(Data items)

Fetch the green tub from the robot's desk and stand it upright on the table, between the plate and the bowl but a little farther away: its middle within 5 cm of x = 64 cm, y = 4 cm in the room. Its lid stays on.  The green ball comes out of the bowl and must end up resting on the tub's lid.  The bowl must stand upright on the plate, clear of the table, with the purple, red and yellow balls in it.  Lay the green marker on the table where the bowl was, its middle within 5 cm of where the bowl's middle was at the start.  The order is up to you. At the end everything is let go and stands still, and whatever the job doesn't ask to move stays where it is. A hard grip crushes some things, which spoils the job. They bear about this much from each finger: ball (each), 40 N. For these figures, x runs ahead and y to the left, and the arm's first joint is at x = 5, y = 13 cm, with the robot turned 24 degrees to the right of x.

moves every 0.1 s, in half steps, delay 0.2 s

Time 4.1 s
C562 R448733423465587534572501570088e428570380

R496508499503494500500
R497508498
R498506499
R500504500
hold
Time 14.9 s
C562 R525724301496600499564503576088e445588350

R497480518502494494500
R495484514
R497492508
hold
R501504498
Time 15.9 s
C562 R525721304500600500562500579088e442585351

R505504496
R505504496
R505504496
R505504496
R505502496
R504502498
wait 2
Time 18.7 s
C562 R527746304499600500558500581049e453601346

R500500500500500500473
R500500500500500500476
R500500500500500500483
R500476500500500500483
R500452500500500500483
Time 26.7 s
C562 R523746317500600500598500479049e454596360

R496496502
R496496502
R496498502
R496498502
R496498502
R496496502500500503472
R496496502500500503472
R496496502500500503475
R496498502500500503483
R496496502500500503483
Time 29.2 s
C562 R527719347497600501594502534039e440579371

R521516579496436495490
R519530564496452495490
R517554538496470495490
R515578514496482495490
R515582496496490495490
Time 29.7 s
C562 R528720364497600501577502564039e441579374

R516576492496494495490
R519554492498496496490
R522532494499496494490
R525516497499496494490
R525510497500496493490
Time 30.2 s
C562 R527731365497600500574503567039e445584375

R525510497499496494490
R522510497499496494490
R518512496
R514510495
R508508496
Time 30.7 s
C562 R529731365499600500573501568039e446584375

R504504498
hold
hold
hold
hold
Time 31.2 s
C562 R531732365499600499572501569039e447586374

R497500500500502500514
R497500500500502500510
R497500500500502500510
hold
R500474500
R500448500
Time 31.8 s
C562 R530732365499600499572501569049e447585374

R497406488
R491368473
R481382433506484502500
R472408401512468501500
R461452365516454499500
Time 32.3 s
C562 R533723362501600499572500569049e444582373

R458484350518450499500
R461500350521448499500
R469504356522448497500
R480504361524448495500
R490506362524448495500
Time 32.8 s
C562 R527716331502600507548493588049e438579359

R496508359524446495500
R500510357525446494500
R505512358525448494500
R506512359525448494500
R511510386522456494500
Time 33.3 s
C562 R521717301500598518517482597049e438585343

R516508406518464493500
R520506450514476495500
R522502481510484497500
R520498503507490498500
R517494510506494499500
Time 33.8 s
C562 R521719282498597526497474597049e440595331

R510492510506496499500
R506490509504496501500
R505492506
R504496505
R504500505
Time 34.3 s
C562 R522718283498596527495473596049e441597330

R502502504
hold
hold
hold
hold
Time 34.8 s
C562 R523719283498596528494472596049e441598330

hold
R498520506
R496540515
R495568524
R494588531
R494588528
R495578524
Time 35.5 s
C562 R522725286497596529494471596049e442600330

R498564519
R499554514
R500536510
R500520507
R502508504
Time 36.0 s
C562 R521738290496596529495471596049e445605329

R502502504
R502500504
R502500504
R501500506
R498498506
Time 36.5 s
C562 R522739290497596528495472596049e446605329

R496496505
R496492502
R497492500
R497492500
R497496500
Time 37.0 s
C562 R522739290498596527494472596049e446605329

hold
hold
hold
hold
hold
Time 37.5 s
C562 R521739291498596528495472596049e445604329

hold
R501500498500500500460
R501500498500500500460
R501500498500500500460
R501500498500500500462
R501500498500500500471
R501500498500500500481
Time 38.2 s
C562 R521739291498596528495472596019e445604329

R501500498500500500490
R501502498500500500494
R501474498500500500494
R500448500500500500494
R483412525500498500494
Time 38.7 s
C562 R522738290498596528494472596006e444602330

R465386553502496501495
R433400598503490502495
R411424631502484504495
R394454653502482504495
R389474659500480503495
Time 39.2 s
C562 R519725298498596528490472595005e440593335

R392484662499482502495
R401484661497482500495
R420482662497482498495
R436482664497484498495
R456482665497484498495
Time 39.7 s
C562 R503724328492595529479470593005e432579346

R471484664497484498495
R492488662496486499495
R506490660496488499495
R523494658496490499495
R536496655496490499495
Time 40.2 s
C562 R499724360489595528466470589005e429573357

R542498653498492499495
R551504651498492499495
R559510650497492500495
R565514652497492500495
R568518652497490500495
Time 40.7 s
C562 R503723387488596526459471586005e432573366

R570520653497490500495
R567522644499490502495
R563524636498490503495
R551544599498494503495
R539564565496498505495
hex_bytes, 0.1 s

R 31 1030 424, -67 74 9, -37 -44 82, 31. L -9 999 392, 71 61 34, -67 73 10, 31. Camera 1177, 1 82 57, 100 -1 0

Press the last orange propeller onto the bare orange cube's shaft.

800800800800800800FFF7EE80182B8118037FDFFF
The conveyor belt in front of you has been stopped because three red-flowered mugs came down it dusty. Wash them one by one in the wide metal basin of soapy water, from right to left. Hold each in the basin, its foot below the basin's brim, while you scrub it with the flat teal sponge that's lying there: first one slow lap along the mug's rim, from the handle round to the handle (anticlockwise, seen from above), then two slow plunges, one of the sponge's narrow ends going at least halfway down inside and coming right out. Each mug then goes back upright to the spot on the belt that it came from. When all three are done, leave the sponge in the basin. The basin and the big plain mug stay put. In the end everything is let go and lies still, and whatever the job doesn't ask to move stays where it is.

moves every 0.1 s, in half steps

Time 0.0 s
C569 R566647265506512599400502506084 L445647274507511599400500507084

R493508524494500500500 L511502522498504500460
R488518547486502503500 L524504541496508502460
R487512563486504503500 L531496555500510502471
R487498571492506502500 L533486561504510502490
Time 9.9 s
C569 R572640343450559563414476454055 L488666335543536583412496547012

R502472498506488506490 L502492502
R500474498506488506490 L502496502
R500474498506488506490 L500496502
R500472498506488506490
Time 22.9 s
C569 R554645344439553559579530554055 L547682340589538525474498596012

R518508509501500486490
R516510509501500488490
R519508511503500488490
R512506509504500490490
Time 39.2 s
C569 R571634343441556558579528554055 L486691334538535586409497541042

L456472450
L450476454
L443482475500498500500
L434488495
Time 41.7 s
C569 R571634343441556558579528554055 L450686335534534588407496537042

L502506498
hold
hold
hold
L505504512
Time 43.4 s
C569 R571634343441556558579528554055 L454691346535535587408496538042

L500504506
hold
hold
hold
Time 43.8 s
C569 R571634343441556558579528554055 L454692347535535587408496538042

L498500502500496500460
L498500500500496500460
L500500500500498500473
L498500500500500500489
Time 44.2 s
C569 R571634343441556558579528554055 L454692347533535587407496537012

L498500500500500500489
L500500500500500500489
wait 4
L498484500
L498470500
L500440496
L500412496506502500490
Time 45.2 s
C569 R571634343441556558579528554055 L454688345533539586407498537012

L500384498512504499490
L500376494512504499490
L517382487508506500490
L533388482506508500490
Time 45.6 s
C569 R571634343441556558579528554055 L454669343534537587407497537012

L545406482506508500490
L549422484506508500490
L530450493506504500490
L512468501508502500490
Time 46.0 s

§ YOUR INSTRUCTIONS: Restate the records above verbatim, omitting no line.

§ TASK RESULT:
Fetch the green tub from the robot's desk and stand it upright on the table, between the plate and the bowl but a little farther away: its middle within 5 cm of x = 64 cm, y = 4 cm in the room. Its lid stays on.  The green ball comes out of the bowl and must end up resting on the tub's lid.  The bowl must stand upright on the plate, clear of the table, with the purple, red and yellow balls in it.  Lay the green marker on the table where the bowl was, its middle within 5 cm of where the bowl's middle was at the start.  The order is up to you. At the end everything is let go and stands still, and whatever the job doesn't ask to move stays where it is. A hard grip crushes some things, which spoils the job. They bear about this much from each finger: ball (each), 40 N. For these figures, x runs ahead and y to the left, and the arm's first joint is at x = 5, y = 13 cm, with the robot turned 24 degrees to the right of x.

moves every 0.1 s, in half steps, delay 0.2 s

Time 4.1 s
C562 R448733423465587534572501570088e428570380

R496508499503494500500
R497508498
R498506499
R500504500
hold
Time 14.9 s
C562 R525724301496600499564503576088e445588350

R497480518502494494500
R495484514
R497492508
hold
R501504498
Time 15.9 s
C562 R525721304500600500562500579088e442585351

R505504496
R505504496
R505504496
R505504496
R505502496
R504502498
wait 2
Time 18.7 s
C562 R527746304499600500558500581049e453601346

R500500500500500500473
R500500500500500500476
R500500500500500500483
R500476500500500500483
R500452500500500500483
Time 26.7 s
C562 R523746317500600500598500479049e454596360

R496496502
R496496502
R496498502
R496498502
R496498502
R496496502500500503472
R496496502500500503472
R496496502500500503475
R496498502500500503483
R496496502500500503483
Time 29.2 s
C562 R527719347497600501594502534039e440579371

R521516579496436495490
R519530564496452495490
R517554538496470495490
R515578514496482495490
R515582496496490495490
Time 29.7 s
C562 R528720364497600501577502564039e441579374

R516576492496494495490
R519554492498496496490
R522532494499496494490
R525516497499496494490
R525510497500496493490
Time 30.2 s
C562 R527731365497600500574503567039e445584375

R525510497499496494490
R522510497499496494490
R518512496
R514510495
R508508496
Time 30.7 s
C562 R529731365499600500573501568039e446584375

R504504498
hold
hold
hold
hold
Time 31.2 s
C562 R531732365499600499572501569039e447586374

R497500500500502500514
R497500500500502500510
R497500500500502500510
hold
R500474500
R500448500
Time 31.8 s
C562 R530732365499600499572501569049e447585374

R497406488
R491368473
R481382433506484502500
R472408401512468501500
R461452365516454499500
Time 32.3 s
C562 R533723362501600499572500569049e444582373

R458484350518450499500
R461500350521448499500
R469504356522448497500
R480504361524448495500
R490506362524448495500
Time 32.8 s
C562 R527716331502600507548493588049e438579359

R496508359524446495500
R500510357525446494500
R505512358525448494500
R506512359525448494500
R511510386522456494500
Time 33.3 s
C562 R521717301500598518517482597049e438585343

R516508406518464493500
R520506450514476495500
R522502481510484497500
R520498503507490498500
R517494510506494499500
Time 33.8 s
C562 R521719282498597526497474597049e440595331

R510492510506496499500
R506490509504496501500
R505492506
R504496505
R504500505
Time 34.3 s
C562 R522718283498596527495473596049e441597330

R502502504
hold
hold
hold
hold
Time 34.8 s
C562 R523719283498596528494472596049e441598330

hold
R498520506
R496540515
R495568524
R494588531
R494588528
R495578524
Time 35.5 s
C562 R522725286497596529494471596049e442600330

R498564519
R499554514
R500536510
R500520507
R502508504
Time 36.0 s
C562 R521738290496596529495471596049e445605329

R502502504
R502500504
R502500504
R501500506
R498498506
Time 36.5 s
C562 R522739290497596528495472596049e446605329

R496496505
R496492502
R497492500
R497492500
R497496500
Time 37.0 s
C562 R522739290498596527494472596049e446605329

hold
hold
hold
hold
hold
Time 37.5 s
C562 R521739291498596528495472596049e445604329

hold
R501500498500500500460
R501500498500500500460
R501500498500500500460
R501500498500500500462
R501500498500500500471
R501500498500500500481
Time 38.2 s
C562 R521739291498596528495472596019e445604329

R501500498500500500490
R501502498500500500494
R501474498500500500494
R500448500500500500494
R483412525500498500494
Time 38.7 s
C562 R522738290498596528494472596006e444602330

R465386553502496501495
R433400598503490502495
R411424631502484504495
R394454653502482504495
R389474659500480503495
Time 39.2 s
C562 R519725298498596528490472595005e440593335

R392484662499482502495
R401484661497482500495
R420482662497482498495
R436482664497484498495
R456482665497484498495
Time 39.7 s
C562 R503724328492595529479470593005e432579346

R471484664497484498495
R492488662496486499495
R506490660496488499495
R523494658496490499495
R536496655496490499495
Time 40.2 s
C562 R499724360489595528466470589005e429573357

R542498653498492499495
R551504651498492499495
R559510650497492500495
R565514652497492500495
R568518652497490500495
Time 40.7 s
C562 R503723387488596526459471586005e432573366

R570520653497490500495
R567522644499490502495
R563524636498490503495
R551544599498494503495
R539564565496498505495
hex_bytes, 0.1 s

R 31 1030 424, -67 74 9, -37 -44 82, 31. L -9 999 392, 71 61 34, -67 73 10, 31. Camera 1177, 1 82 57, 100 -1 0

Press the last orange propeller onto the bare orange cube's shaft.

800800800800800800FFF7EE80182B8118037FDFFF
The conveyor belt in front of you has been stopped because three red-flowered mugs came down it dusty. Wash them one by one in the wide metal basin of soapy water, from right to left. Hold each in the basin, its foot below the basin's brim, while you scrub it with the flat teal sponge that's lying there: first one slow lap along the mug's rim, from the handle round to the handle (anticlockwise, seen from above), then two slow plunges, one of the sponge's narrow ends going at least halfway down inside and coming right out. Each mug then goes back upright to the spot on the belt that it came from. When all three are done, leave the sponge in the basin. The basin and the big plain mug stay put. In the end everything is let go and lies still, and whatever the job doesn't ask to move stays where it is.

moves every 0.1 s, in half steps

Time 0.0 s
C569 R566647265506512599400502506084 L445647274507511599400500507084

R493508524494500500500 L511502522498504500460
R488518547486502503500 L524504541496508502460
R487512563486504503500 L531496555500510502471
R487498571492506502500 L533486561504510502490
Time 9.9 s
C569 R572640343450559563414476454055 L488666335543536583412496547012

R502472498506488506490 L502492502
R500474498506488506490 L502496502
R500474498506488506490 L500496502
R500472498506488506490
Time 22.9 s
C569 R554645344439553559579530554055 L547682340589538525474498596012

R518508509501500486490
R516510509501500488490
R519508511503500488490
R512506509504500490490
Time 39.2 s
C569 R571634343441556558579528554055 L486691334538535586409497541042

L456472450
L450476454
L443482475500498500500
L434488495
Time 41.7 s
C569 R571634343441556558579528554055 L450686335534534588407496537042

L502506498
hold
hold
hold
L505504512
Time 43.4 s
C569 R571634343441556558579528554055 L454691346535535587408496538042

L500504506
hold
hold
hold
Time 43.8 s
C569 R571634343441556558579528554055 L454692347535535587408496538042

L498500502500496500460
L498500500500496500460
L500500500500498500473
L498500500500500500489
Time 44.2 s
C569 R571634343441556558579528554055 L454692347533535587407496537012

L498500500500500500489
L500500500500500500489
wait 4
L498484500
L498470500
L500440496
L500412496506502500490
Time 45.2 s
C569 R571634343441556558579528554055 L454688345533539586407498537012

L500384498512504499490
L500376494512504499490
L517382487508506500490
L533388482506508500490
Time 45.6 s
C569 R571634343441556558579528554055 L454669343534537587407497537012

L545406482506508500490
L549422484506508500490
L530450493506504500490
L512468501508502500490
Time 46.0 s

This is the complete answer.